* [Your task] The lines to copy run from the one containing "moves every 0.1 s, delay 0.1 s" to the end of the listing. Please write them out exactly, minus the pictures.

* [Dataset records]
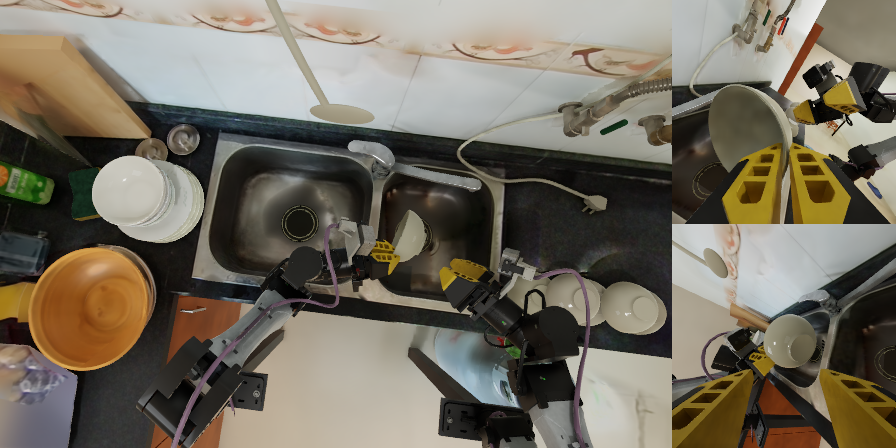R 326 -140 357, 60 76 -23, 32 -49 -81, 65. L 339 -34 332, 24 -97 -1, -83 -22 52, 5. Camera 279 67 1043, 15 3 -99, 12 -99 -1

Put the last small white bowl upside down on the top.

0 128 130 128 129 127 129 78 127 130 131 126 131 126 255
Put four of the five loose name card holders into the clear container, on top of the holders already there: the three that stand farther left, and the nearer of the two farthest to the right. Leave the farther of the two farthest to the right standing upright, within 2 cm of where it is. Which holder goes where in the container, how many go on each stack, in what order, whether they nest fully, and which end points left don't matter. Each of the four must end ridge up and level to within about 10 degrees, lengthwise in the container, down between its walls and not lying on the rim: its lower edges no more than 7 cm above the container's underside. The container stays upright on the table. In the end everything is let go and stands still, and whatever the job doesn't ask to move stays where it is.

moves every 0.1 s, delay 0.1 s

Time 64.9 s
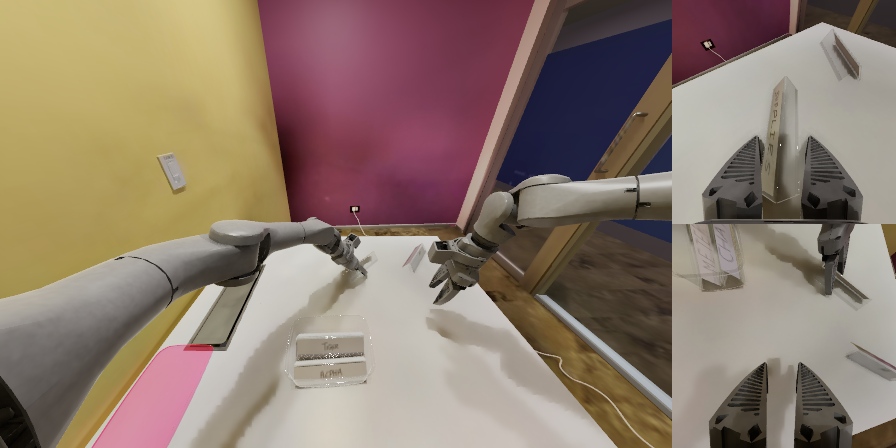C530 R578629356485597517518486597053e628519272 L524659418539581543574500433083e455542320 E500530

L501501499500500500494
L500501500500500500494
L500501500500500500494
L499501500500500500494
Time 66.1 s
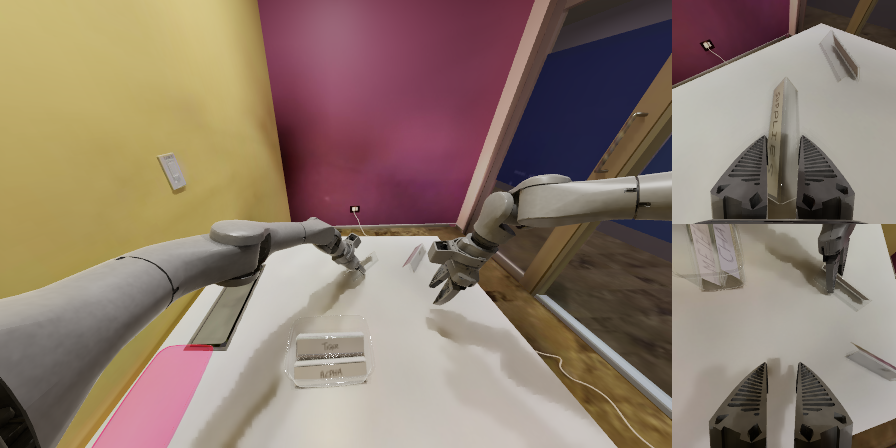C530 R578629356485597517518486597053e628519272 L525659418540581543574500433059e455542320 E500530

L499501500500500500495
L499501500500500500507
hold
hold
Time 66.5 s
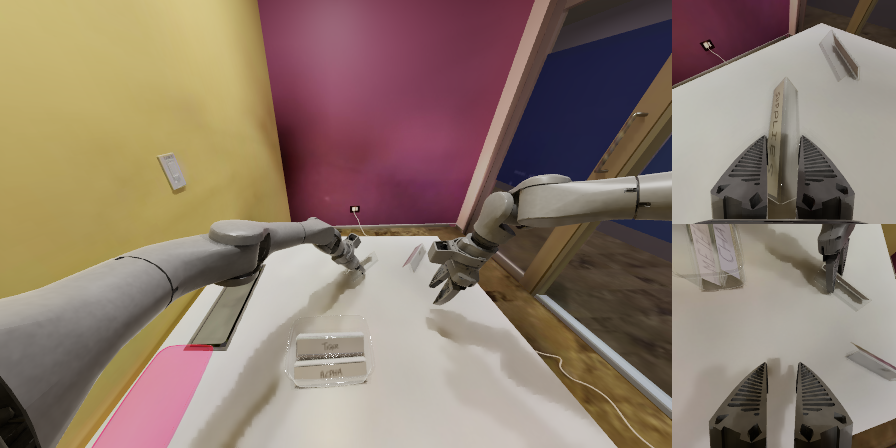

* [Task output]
moves every 0.1 s, delay 0.1 s

Time 64.9 s
C530 R578629356485597517518486597053e628519272 L524659418539581543574500433083e455542320 E500530

L501501499500500500494
L500501500500500500494
L500501500500500500494
L499501500500500500494
Time 66.1 s
C530 R578629356485597517518486597053e628519272 L525659418540581543574500433059e455542320 E500530

L499501500500500500495
L499501500500500500507
hold
hold
Time 66.5 s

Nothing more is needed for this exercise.